Entering edit mode
15 months ago
cyril-cros
▴
950
Hi, I have a GTF/GFF transcriptome that includes ribosomal sequences annotated from barrnap. I end up with ribosomal sequences that are present with the same gene IDs / transcript IDs at different sites and on multiples scaffolds. Should I instead force them to have unique names at each site? Thanks!
How are you intending to use the rDNA information? There is so much variation in rDNA loci even among individuals in a population in terms SNP and copy number variance that trying to annotate each repeat might not be worthwhile if this isn't an rDNA specific project. I would probably change the names to include scaffold so you can more easily differentiate, but again, this depends on use case.

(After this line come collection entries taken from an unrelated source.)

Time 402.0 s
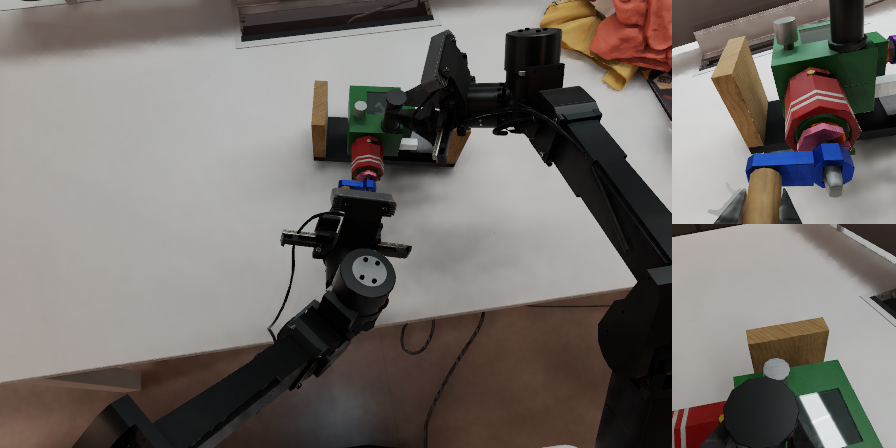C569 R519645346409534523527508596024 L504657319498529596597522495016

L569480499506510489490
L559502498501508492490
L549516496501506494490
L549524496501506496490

I am trying to run through the bioinformatics part of the PacBio MAS-Seq protocol (high quality long reads of reverse transcribed mRNA with single cell barcodes, for cell specific isoform identification). I work with a non model species with a highly heterogeneous genome, and annotating rDNA is not a priority.

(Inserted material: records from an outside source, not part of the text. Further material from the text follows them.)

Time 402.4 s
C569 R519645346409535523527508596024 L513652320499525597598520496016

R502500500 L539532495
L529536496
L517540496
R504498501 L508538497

That being said, I was presuming rDNA gene loci would be much more conserved across individuals, so your answer already helps quite a lot. I will just read more on the topic.
Have a look in the literature in similar species if studies are available, if not there is plenty of other literature about it out there in model systems. Maybe rDNA is more stable in your system. If you haven't already done the sequencing, I would recommend looking at ribo-depletion as they tend to take up a lot of the reads that could be better used elsewhere in a non-rDNA study.